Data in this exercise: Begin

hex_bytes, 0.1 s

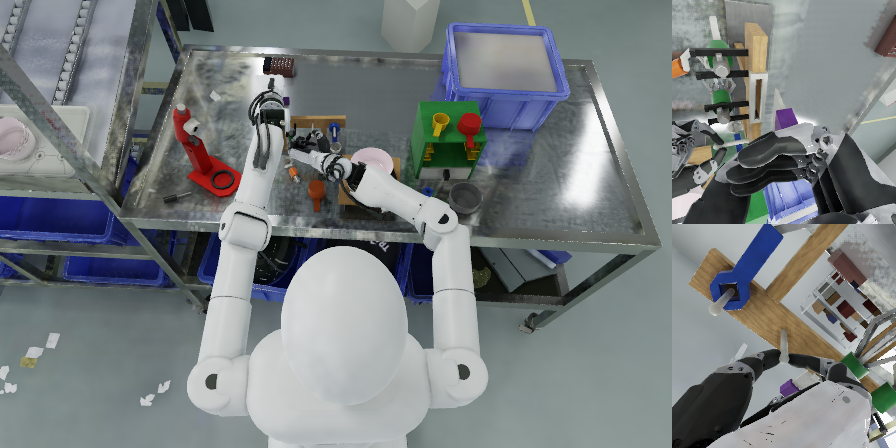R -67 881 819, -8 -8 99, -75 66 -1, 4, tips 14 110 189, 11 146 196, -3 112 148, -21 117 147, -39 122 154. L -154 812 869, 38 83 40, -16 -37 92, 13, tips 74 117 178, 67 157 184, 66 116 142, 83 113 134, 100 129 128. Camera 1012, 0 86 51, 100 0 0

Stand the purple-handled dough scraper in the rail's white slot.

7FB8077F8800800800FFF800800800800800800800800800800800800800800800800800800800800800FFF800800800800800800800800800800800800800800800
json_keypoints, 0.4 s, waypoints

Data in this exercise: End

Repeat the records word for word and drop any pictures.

hex_bytes, 0.1 s

R -67 881 819, -8 -8 99, -75 66 -1, 4, tips 14 110 189, 11 146 196, -3 112 148, -21 117 147, -39 122 154. L -154 812 869, 38 83 40, -16 -37 92, 13, tips 74 117 178, 67 157 184, 66 116 142, 83 113 134, 100 129 128. Camera 1012, 0 86 51, 100 0 0

Stand the purple-handled dough scraper in the rail's white slot.

7FB8077F8800800800FFF800800800800800800800800800800800800800800800800800800800800800FFF800800800800800800800800800800800800800800800
json_keypoints, 0.4 s, waypoints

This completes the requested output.